Special Issue Information

Dear Colleagues,

With the development of agroecology, soils play a particularly great importance in the design of sustainable agricultural practices. They are the place of many ecological processes operated by free-living and symbiotic organisms interacting with each other in complex interactions. Soil biodiversity performs essential ecological functions, i.e. carbon transformations, nutrient cycling, soil structure maintenance, and the regulation of biological populations.
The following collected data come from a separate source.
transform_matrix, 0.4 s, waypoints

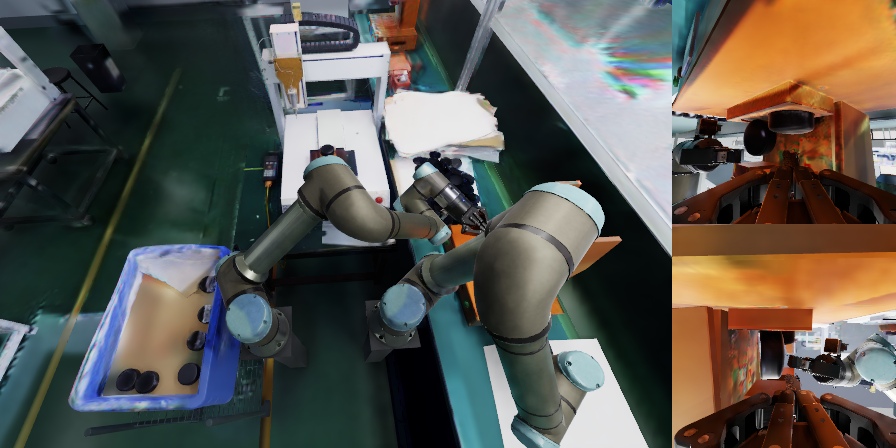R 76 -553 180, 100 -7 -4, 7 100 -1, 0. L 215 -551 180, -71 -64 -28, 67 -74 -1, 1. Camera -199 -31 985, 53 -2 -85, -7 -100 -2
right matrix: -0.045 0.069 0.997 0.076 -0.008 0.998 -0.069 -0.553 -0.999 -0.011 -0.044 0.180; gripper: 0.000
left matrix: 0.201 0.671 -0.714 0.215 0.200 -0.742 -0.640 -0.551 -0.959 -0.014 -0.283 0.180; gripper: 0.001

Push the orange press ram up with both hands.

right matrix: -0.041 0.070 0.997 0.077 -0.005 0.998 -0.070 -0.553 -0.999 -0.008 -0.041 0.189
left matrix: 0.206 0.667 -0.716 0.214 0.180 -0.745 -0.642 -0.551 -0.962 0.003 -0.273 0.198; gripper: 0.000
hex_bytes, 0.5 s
Soil organisms also contribute to much needed agrosystem services such as primary production, plant resistance to disease and carbon sequestration. They also enable agrosystem sustainability and resilience. In the context of the agroecological transition, it becomes urgent (i) to decipher functional biotic interactions and understand the link between soil biodiversity and functions, (ii) to identify biotic and abiotic drivers of soil functions, especially in the context of climate change and invasive species, (iii) to promote practices and solutions which intensify these ecological processes.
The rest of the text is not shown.